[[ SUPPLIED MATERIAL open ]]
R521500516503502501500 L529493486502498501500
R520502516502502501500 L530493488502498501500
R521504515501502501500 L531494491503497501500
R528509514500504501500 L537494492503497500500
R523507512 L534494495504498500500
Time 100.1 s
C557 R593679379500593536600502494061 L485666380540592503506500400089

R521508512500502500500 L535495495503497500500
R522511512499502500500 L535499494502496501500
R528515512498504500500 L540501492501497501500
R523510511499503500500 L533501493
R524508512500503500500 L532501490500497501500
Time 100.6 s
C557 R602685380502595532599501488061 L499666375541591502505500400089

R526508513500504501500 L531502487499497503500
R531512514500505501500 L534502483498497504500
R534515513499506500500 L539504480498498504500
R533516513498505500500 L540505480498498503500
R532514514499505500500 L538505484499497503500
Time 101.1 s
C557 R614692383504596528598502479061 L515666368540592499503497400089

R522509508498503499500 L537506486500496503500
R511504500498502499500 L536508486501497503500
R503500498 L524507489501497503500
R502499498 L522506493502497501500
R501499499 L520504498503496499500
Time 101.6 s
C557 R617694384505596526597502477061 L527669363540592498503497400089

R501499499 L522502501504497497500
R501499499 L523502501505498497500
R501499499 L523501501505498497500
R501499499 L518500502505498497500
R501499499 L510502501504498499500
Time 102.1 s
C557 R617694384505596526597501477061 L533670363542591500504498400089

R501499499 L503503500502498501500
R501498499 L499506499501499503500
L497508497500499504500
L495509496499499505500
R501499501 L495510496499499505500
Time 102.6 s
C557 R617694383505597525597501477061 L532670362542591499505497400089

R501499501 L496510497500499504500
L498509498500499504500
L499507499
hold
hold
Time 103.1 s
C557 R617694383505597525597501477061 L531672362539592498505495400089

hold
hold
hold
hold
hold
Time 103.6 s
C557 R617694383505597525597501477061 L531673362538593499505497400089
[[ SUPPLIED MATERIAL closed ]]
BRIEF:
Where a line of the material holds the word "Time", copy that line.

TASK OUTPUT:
Time 100.1 s
Time 100.6 s
Time 101.1 s
Time 101.6 s
Time 102.1 s
Time 102.6 s
Time 103.1 s
Time 103.6 s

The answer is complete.